Some of the key measures that focuses on helping the youth include the extension of Wage Subsidy Programme, hiring and training incentives, allocations for upskilling and reskilling of talents, establishment of National Jobs Task Force as well as an upgrade to the National Employment Services Job portal under the Social Security Organisation (Socso).
Prior to Penjana, stimulus measures targeted towards the youth include student loan (PTPTN) deferment, one-off cash assistance for post-secondary students and cash transfers to singles aged 21 and above earning RM4,000 and below.
As much as government’s efforts deserve to be lauded in addressing the matter, several measures could be more promising of the future potential human capital.
Firstly, a robust education-to-employment (E2E) system is required.

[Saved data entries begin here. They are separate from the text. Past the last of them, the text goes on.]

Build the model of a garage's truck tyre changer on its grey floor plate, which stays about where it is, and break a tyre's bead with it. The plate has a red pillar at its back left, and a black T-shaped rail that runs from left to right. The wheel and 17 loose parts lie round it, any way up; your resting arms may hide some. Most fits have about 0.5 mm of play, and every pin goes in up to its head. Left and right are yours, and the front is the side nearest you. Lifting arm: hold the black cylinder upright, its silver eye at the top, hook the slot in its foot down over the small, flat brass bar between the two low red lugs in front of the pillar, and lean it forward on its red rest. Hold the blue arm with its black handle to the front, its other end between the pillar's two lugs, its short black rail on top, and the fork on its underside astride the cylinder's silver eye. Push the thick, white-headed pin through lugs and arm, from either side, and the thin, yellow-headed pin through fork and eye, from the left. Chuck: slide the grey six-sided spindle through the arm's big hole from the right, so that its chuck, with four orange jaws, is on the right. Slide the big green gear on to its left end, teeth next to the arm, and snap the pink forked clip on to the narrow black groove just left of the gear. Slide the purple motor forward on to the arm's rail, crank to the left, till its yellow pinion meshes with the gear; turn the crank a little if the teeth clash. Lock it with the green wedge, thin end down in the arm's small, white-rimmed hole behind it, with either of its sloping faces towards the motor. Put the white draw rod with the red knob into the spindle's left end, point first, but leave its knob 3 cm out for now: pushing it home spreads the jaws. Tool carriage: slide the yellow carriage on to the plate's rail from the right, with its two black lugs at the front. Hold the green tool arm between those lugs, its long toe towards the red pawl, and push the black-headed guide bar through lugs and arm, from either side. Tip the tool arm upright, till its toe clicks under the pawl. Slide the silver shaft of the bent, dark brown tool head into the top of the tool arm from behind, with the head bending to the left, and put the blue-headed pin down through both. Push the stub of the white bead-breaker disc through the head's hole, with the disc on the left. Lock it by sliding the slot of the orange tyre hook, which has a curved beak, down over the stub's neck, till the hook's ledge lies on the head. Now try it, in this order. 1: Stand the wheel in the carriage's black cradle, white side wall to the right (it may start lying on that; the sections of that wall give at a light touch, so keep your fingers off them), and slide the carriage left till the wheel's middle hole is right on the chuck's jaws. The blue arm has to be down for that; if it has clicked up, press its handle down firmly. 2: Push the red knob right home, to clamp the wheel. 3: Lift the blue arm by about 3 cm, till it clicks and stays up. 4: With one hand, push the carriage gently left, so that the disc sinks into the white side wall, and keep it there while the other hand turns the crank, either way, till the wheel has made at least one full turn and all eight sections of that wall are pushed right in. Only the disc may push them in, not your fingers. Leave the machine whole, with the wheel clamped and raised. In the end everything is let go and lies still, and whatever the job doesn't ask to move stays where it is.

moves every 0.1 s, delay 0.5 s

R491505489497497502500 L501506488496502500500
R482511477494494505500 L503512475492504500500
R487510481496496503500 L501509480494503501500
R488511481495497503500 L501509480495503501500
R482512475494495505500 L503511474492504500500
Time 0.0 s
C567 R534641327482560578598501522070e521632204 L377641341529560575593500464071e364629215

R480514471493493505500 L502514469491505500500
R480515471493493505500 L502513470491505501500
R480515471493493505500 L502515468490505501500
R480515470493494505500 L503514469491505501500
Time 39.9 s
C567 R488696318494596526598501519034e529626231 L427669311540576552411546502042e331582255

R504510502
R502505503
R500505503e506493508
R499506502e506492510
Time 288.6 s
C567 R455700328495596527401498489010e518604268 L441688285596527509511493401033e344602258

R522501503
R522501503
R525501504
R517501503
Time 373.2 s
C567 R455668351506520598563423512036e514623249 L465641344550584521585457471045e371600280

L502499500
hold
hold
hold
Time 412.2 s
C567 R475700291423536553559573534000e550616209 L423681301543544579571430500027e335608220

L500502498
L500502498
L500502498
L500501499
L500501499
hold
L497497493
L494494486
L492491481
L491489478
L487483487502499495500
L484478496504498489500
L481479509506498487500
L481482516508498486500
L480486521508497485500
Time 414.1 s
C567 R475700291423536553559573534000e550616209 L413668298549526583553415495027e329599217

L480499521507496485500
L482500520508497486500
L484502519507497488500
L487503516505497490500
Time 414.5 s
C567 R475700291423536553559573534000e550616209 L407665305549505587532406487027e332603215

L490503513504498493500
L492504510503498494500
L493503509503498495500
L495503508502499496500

By this, relevant education needs to be taught alongside hiring assistance to sufficiently prepare the young people.
This is when the Technical and Vocational Education and Training (TVET) sector comes in crucial and increasing enrolment rates in TVET would be the way forward to having skilled youth as studies have shown that greater access to effective vocational training is linked to lower youth unemployment rates.
So, the single enforcement body which is responsible to handle this sector, National TVET Coordinating Body should be the leading role.
Online courses provided by Socso and MDEC with Coursera will also help to upskill and reskill local talents in becoming digital-savvy youth as we walk our way to embrace the vision of Malaysia 5.0, as pointed out by my CEO Datuk Rais Hussin and my colleague, Jason Loh in their articles.
Secondly, a comprehensive social safety net for youth needs to be established via government’s initiative to provide incentives for youth employment, apprenticeship and traineeship similar to Europe’s Youth Guarantee Scheme that was introduced in 2014.
Hopefully, the result would be as positive because the youth scheme successfully helped more than 3.5 million young Europeans in getting job offers, a traineeship or an apprenticeship each year.
Lastly, it appears to be that youth aged below 21 are excluded from Bantuan Prihatin Nasional (BPN) payouts that should be extended beyond June. Therefore, this assistance should be stretched to cover this group as an aid while searching for jobs.
These are some of the many measures that should be considered and monitored from time to time in ensuring their relevance to tackle youth unemployment.
As said by Microsoft co-founder Bill Gates, "In the long run, your human capital is the main base of competition. Your leading indicator of where you're going to be 20 years from now is how well you're doing in your education system.”
* Sofea Azahar is research analyst at think-tank EMIR Research.
** This is the personal opinion of the writer or publication and does not necessarily represent the views of Malay Mail.